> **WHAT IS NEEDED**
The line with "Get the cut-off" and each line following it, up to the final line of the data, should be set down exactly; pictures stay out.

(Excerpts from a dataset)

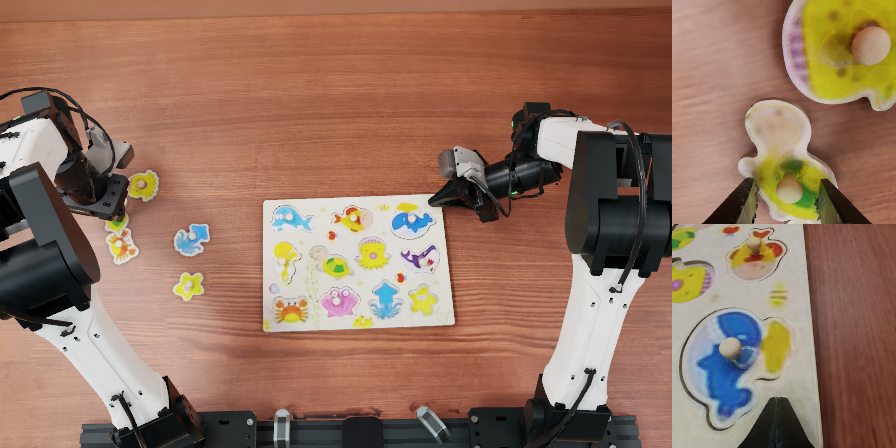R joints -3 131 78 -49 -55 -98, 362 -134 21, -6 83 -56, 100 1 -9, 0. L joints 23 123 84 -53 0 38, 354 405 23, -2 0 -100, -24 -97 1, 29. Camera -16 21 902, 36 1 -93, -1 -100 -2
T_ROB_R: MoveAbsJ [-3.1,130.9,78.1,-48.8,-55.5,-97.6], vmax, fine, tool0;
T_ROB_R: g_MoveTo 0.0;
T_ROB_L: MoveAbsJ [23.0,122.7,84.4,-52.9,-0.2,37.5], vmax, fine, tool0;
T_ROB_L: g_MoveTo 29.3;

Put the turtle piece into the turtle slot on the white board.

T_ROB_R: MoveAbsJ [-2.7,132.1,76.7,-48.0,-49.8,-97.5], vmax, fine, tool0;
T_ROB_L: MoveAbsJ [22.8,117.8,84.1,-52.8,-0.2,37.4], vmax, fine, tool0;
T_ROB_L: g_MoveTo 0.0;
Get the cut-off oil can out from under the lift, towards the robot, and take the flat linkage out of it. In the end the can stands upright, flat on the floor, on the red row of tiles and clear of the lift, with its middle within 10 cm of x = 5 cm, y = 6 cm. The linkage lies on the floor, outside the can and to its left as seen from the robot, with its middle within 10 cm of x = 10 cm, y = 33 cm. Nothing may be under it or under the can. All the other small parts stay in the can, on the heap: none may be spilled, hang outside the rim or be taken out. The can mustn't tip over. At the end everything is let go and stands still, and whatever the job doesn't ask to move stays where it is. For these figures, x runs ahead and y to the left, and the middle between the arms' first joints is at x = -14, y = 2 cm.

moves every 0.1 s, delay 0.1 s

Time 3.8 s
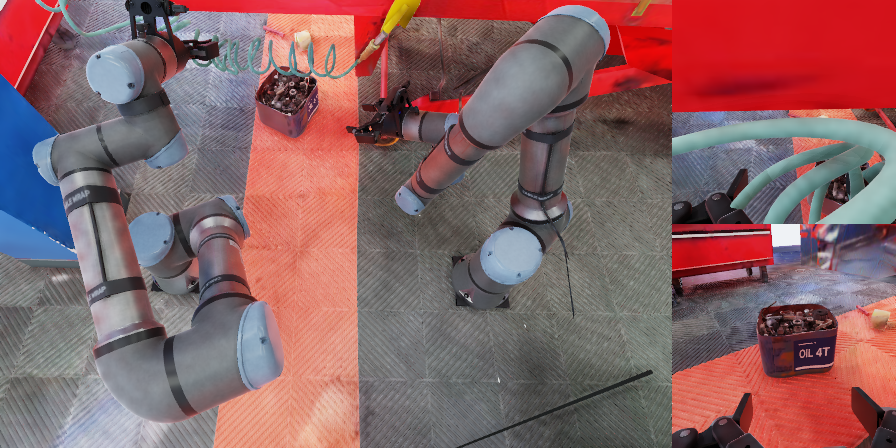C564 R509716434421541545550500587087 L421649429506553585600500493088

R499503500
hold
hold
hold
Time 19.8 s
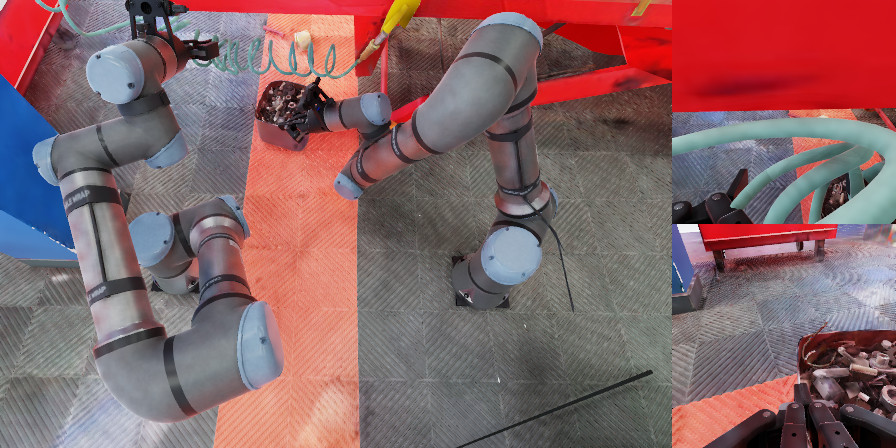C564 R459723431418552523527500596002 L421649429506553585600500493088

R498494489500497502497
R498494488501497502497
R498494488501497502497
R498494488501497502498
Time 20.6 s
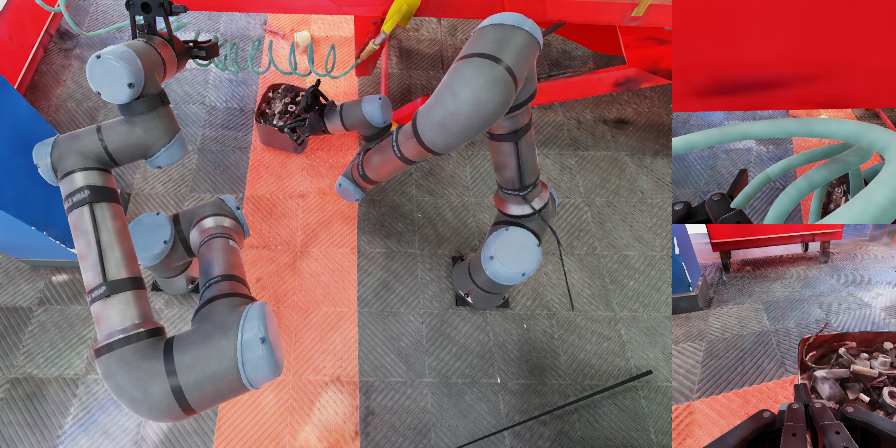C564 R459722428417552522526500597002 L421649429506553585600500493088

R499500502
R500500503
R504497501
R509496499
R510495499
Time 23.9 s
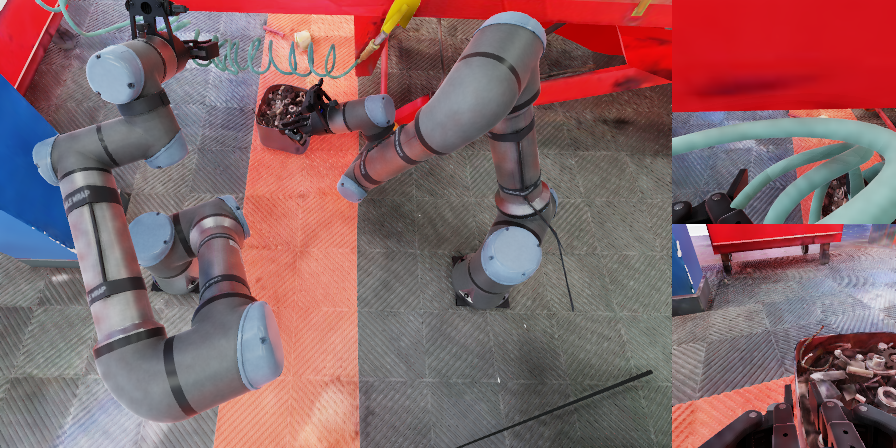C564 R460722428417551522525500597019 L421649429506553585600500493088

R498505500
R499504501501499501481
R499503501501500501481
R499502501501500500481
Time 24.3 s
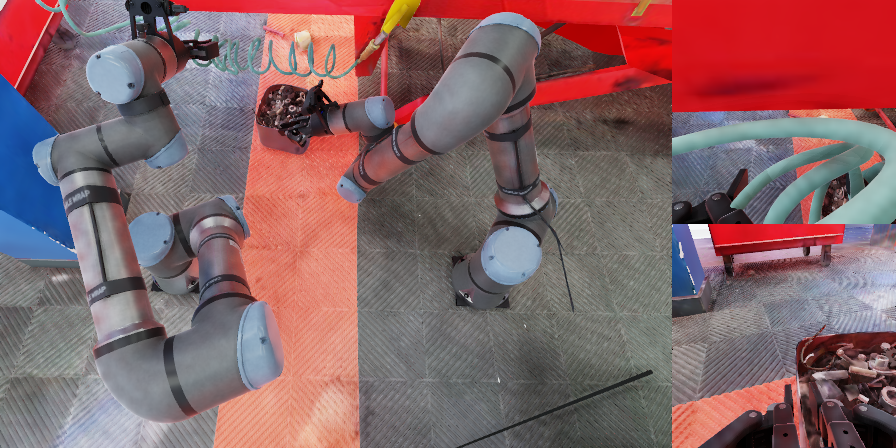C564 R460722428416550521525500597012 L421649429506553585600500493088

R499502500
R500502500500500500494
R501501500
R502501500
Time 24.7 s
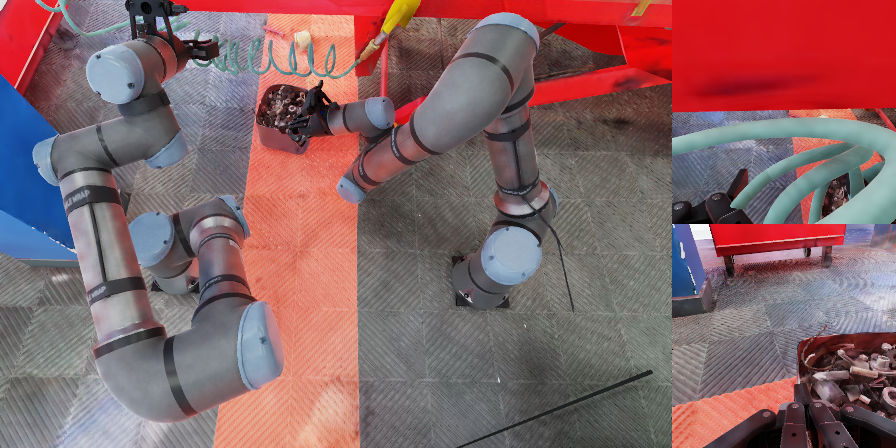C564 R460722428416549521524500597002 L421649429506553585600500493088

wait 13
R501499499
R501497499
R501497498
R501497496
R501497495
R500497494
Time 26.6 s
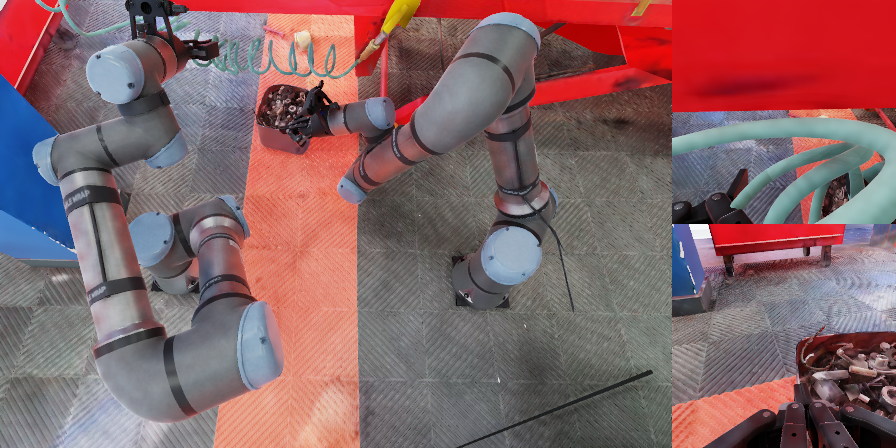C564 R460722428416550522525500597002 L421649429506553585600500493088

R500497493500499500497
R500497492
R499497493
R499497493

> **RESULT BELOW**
Get the cut-off oil can out from under the lift, towards the robot, and take the flat linkage out of it. In the end the can stands upright, flat on the floor, on the red row of tiles and clear of the lift, with its middle within 10 cm of x = 5 cm, y = 6 cm. The linkage lies on the floor, outside the can and to its left as seen from the robot, with its middle within 10 cm of x = 10 cm, y = 33 cm. Nothing may be under it or under the can. All the other small parts stay in the can, on the heap: none may be spilled, hang outside the rim or be taken out. The can mustn't tip over. At the end everything is let go and stands still, and whatever the job doesn't ask to move stays where it is. For these figures, x runs ahead and y to the left, and the middle between the arms' first joints is at x = -14, y = 2 cm.

moves every 0.1 s, delay 0.1 s

Time 3.8 s
C564 R509716434421541545550500587087 L421649429506553585600500493088

R499503500
hold
hold
hold
Time 19.8 s
C564 R459723431418552523527500596002 L421649429506553585600500493088

R498494489500497502497
R498494488501497502497
R498494488501497502497
R498494488501497502498
Time 20.6 s
C564 R459722428417552522526500597002 L421649429506553585600500493088

R499500502
R500500503
R504497501
R509496499
R510495499
Time 23.9 s
C564 R460722428417551522525500597019 L421649429506553585600500493088

R498505500
R499504501501499501481
R499503501501500501481
R499502501501500500481
Time 24.3 s
C564 R460722428416550521525500597012 L421649429506553585600500493088

R499502500
R500502500500500500494
R501501500
R502501500
Time 24.7 s
C564 R460722428416549521524500597002 L421649429506553585600500493088

wait 13
R501499499
R501497499
R501497498
R501497496
R501497495
R500497494
Time 26.6 s
C564 R460722428416550522525500597002 L421649429506553585600500493088

R500497493500499500497
R500497492
R499497493
R499497493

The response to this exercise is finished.